Millions saw the apple fall, but Newton asked "why."  ~Bernard Baruch

With one little word... three little letters... the conversation I had anticipated, dreaded, feared was underway. And once that little word... those three little letters.. were spoken, they hung in the air like a thick fog.

And I was speechless. I felt powerless.

So many questions

How many times a day does she ask that question? Dozens. But never, had she asked this.

She finally wanted to know where Popsie is. My dad.

"Where is he?," she inquired when we brought up his name for the thousandth or so time. Has never happened before. We always talk about him. His name is part of the conversation pretty much every time we mention my family. Or my wife's family for that matter. We've made a point of it.

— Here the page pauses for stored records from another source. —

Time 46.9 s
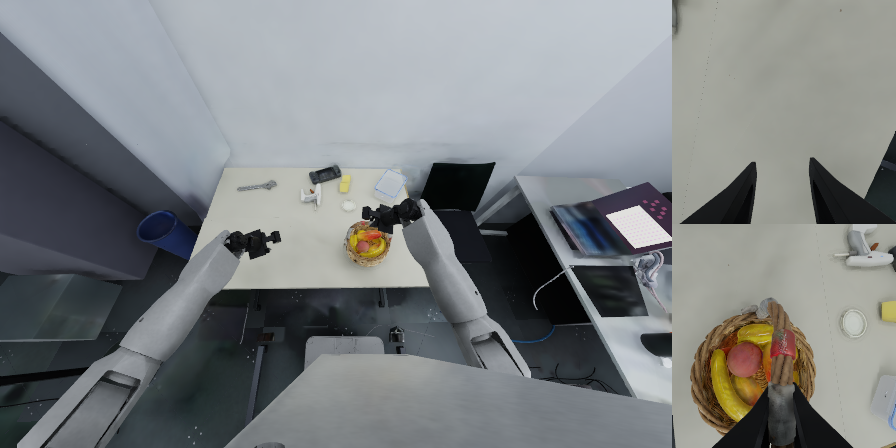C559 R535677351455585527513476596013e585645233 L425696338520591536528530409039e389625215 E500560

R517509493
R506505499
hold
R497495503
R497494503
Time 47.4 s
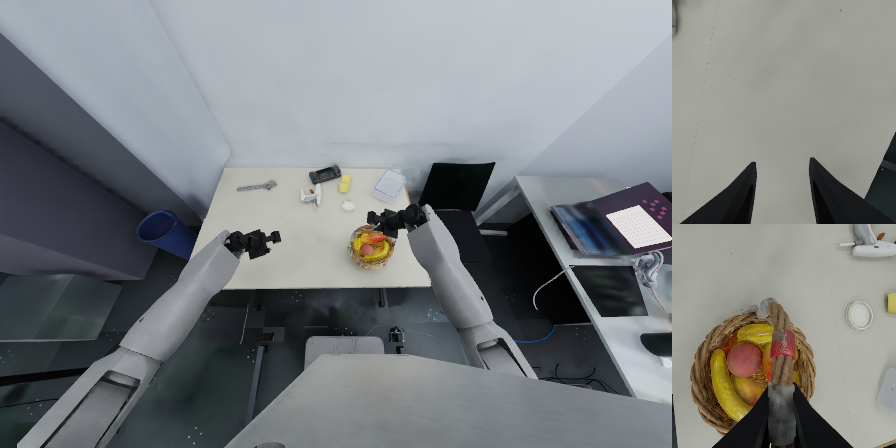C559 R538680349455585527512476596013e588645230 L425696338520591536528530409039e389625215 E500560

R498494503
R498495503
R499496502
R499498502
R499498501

Just last week we were looking at swing sets at an outdoor store and she thought it was just a really big park (Good thing because I don't think we're getting one), and at one point she asked me, "Daddy, did Popsie used to take you here when you were a boy?"

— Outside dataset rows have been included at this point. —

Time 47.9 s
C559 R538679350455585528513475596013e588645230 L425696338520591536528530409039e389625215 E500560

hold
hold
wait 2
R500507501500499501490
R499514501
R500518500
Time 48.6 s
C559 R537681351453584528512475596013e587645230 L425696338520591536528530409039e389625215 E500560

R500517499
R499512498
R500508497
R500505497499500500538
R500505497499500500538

My dad at our wedding 12/7/02
And I told her yes.

This, however, was obviously different.

My wife answered her, "He's in heaven, honey."

And then... "Why?"

I ask myself that same question almost every day. Why? Why isn't he here? Why is he missing all of this? His youngest granddaughter. Our house... and everything I've needed him to fix. Why did this happen to us, so soon after our wedding? Why did it have to happen to him? He had just bought a bag of discount Christmas decorations at Target that day for crying out loud. Does that sound like a man who was ready to die?

Maybe that's why I didn't have the answer. Thankfully my wife was poised to respond. As always. She said pretty much the only thing you could say. "Because God wanted him in heaven."

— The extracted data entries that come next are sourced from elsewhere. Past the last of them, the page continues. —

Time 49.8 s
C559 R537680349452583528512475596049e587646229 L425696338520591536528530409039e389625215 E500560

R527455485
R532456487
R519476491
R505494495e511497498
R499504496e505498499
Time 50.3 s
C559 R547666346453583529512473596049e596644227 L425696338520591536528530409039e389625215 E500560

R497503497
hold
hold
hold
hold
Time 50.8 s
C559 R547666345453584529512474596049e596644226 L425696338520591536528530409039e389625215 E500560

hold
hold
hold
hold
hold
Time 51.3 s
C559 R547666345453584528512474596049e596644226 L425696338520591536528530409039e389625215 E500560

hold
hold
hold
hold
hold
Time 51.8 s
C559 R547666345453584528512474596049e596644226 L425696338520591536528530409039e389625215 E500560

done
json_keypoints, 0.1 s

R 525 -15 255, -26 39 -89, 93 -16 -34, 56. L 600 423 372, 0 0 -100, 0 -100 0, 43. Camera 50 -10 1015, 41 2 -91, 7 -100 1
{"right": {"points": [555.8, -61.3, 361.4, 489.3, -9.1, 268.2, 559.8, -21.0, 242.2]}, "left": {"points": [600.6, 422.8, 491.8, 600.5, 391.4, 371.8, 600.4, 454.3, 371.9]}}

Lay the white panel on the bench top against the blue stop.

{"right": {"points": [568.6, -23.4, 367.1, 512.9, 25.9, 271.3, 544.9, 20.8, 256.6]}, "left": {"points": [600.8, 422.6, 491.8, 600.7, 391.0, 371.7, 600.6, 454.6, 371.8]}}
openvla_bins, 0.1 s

Beauty & the Beast doesn't dance around death
And that was it... until minutes later when we reached the point in her Beatuty and the Beast book that she was "reading" to us, where the beast dies. (And I was worried bout Tangled).

My wife was surprised she had made the connection so soon after the conversation about my dad. Or did she? We never said he had died. We told her he was in heaven. That God wanted him. That he's her guardian angel. "Do you know what it means when someone dies," my wife cautiously pressed her. "That's what happens when bad guys hurt you," she said.

Freakin' movies.

She wasn't interested into getting philosophical. She wanted to move on and read books. So we dropped it. Until the next "why."

I might not ever have the answer, but at least we've started the conversation.